I just want to point out that just because the user is using an RO system does not mean the user HAS, in fact, clean water.
 
You claim that it's not calcium when that study has not been made...who's speculating?

Chameleons have not been studied specifically, true. But you have tons of papers on the reptile nasal salt glands that say that it is not primarily calcium. Not ever, not even close. It is always potassium or sodium with just tiny traces of calcium. You can't just ignore that. You have only that to extrapolate from. That's how science works. You can only apply that which is known. And you have even less proof something else could be happening since it hasn't been studied and what you're suggesting goes against everything that's known to be true. If you ignore it and make up your own logic then you're just making stuff up.

Can you post links to articles we can read that support that? As you used Dr. Hazard twice in your FAQ, I find it odd you are denigrating her.

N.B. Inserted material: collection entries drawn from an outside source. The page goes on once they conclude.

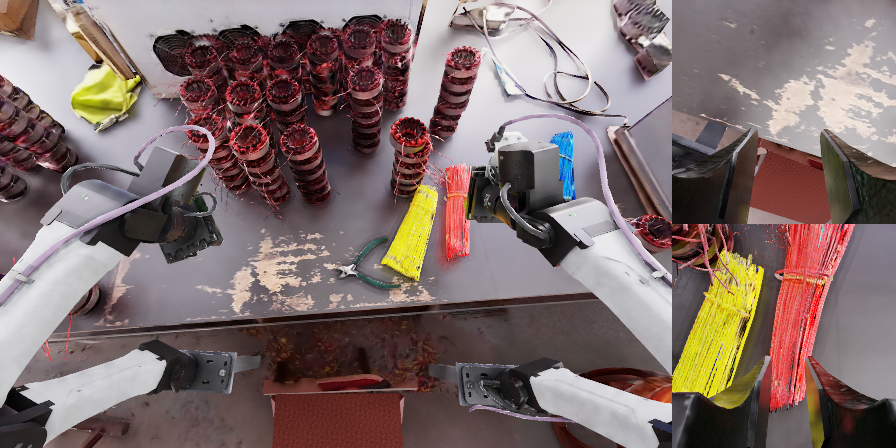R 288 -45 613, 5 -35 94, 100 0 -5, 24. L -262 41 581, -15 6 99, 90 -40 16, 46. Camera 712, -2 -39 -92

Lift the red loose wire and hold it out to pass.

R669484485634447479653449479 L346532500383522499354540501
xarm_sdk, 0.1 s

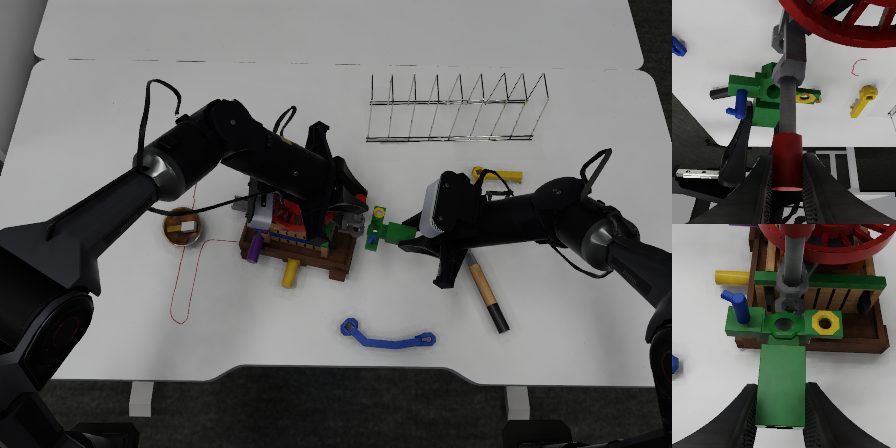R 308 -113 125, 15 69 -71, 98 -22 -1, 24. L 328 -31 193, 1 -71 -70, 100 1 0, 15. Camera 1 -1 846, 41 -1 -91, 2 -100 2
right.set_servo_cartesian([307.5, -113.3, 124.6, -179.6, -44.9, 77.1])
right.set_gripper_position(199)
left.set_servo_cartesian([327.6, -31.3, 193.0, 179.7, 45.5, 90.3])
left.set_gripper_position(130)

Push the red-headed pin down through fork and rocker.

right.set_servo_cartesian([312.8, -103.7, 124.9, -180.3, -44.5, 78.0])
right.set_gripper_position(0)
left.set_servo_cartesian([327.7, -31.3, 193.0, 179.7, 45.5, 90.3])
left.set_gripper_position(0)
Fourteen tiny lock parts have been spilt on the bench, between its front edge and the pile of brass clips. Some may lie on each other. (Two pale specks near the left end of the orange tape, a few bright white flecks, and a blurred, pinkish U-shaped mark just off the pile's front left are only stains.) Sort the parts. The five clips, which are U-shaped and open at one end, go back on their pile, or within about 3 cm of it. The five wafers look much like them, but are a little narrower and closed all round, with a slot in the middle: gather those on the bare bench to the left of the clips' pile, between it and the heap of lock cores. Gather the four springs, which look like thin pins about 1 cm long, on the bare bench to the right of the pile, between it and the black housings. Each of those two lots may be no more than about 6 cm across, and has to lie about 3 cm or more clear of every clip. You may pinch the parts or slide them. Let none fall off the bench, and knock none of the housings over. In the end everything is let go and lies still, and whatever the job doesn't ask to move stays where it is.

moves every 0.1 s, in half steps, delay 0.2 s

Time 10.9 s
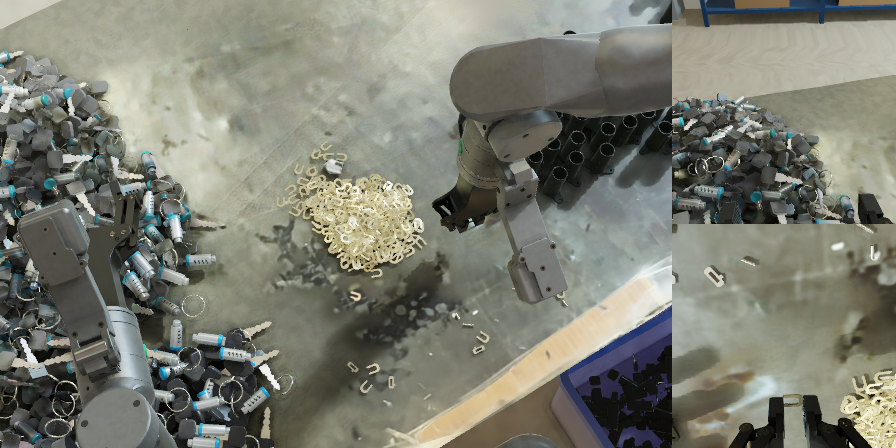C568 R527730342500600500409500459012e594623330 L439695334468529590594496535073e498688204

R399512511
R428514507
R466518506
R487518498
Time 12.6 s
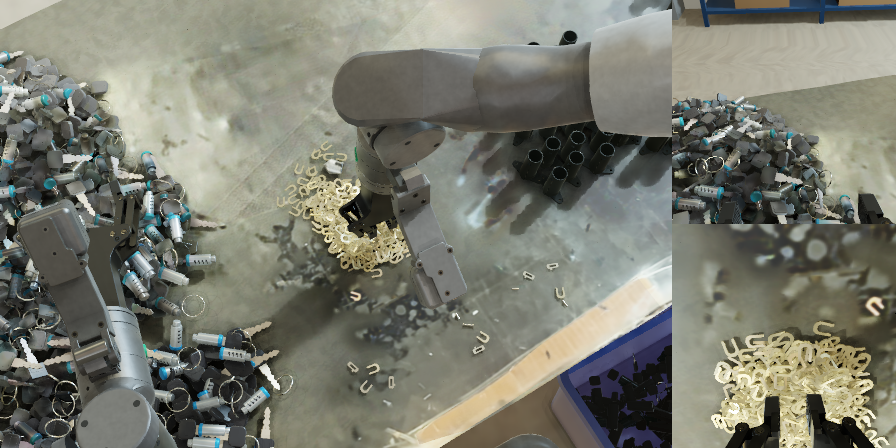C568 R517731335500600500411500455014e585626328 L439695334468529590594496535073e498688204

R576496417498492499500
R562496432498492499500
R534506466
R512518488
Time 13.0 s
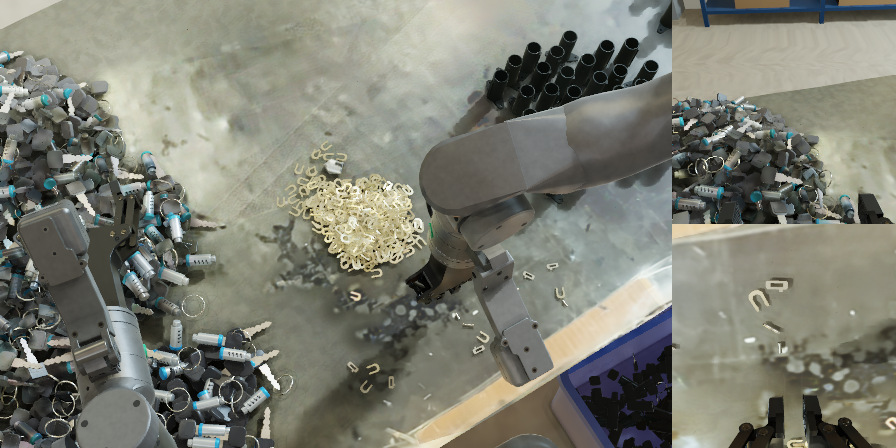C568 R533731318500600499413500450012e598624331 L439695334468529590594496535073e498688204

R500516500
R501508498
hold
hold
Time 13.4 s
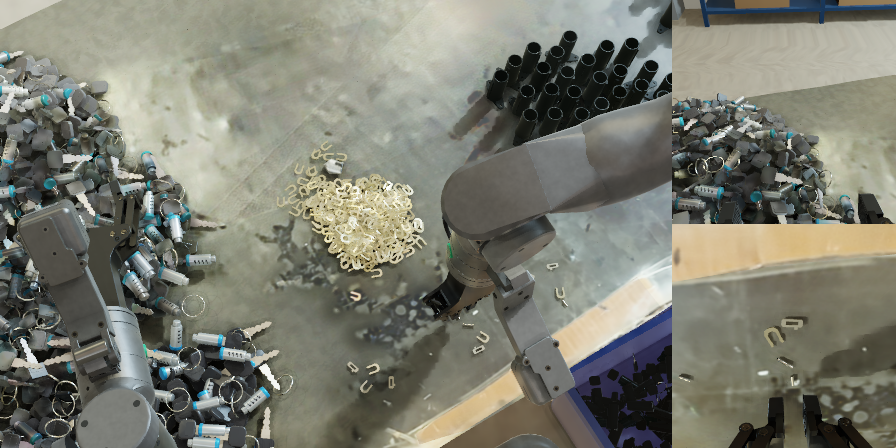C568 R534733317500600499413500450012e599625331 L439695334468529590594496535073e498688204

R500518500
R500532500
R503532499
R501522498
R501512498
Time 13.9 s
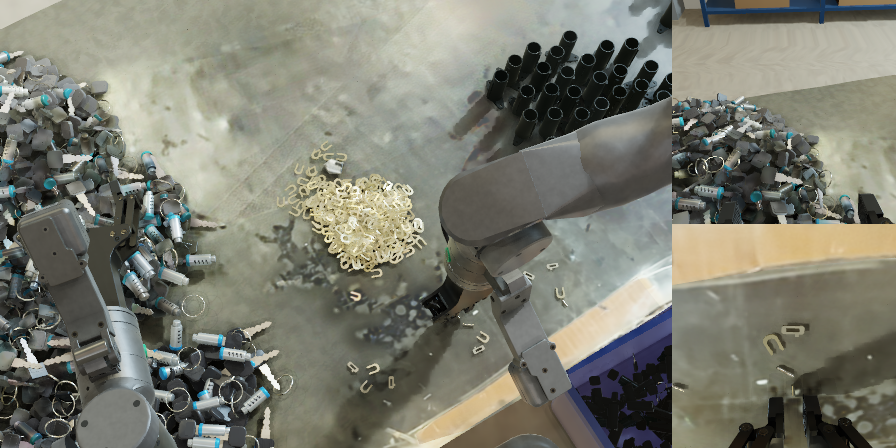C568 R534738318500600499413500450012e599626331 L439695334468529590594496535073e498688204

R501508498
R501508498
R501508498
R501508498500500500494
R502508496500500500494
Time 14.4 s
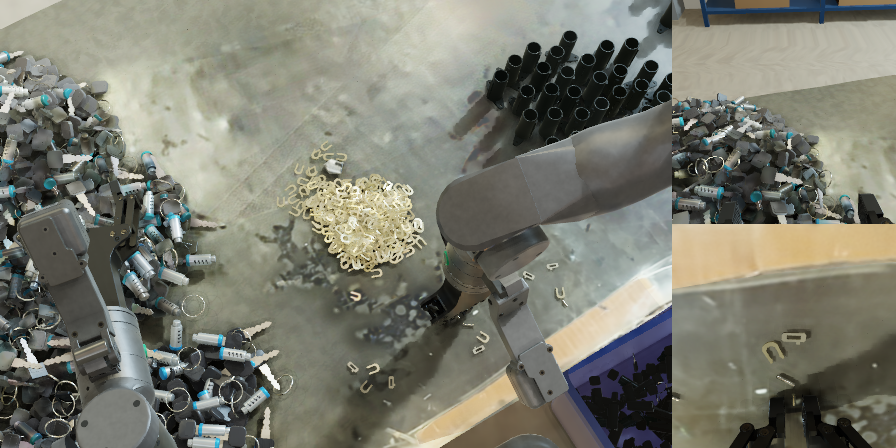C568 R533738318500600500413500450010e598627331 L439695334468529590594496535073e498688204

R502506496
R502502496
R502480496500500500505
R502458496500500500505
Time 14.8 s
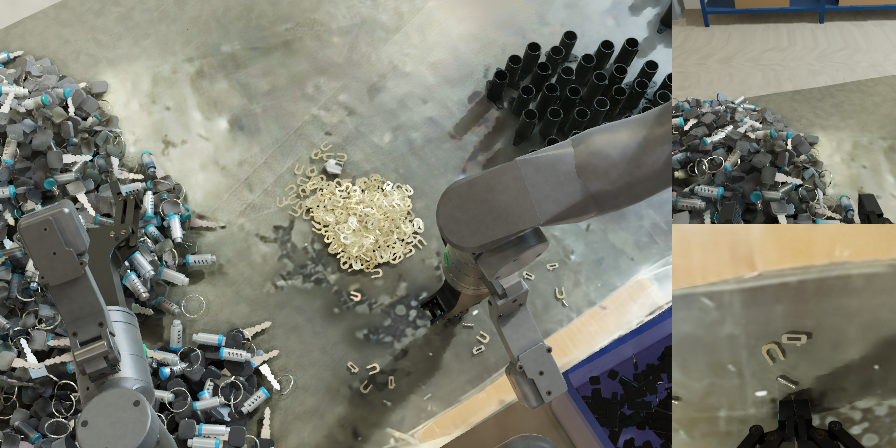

I gave you like 7, go back to that thread and read them. And I didn't discredit her work, just said that you're using her one paper as your single and solitary proof that something else could happen, which I think is a gross misunderstanding of her intent btw. Did she ever respond to your emails asking what she actually meant by that? She talks about cations and anions. Well potassium and sodium cations and chloride is an anion, and those are the three that vary according to dozens of papers looking specifically at this. Not just any ion in the world. None of the other papers I've read echo your theory in the slightest, and they have been studying it longer. That is what I meant by that statement. Also should it matter, I would have removed her article from the FAQ the first time we had this discussion but it's been too long to edit that post (I think you're more than aware of that). It was removed in my blog version. Booya.

I just found that my library has an entire book on this: "Salt Glands in Birds and Reptiles" by Peaker and Linzell combining research that's been done since the 60's. Let me do a little reading and get back to you.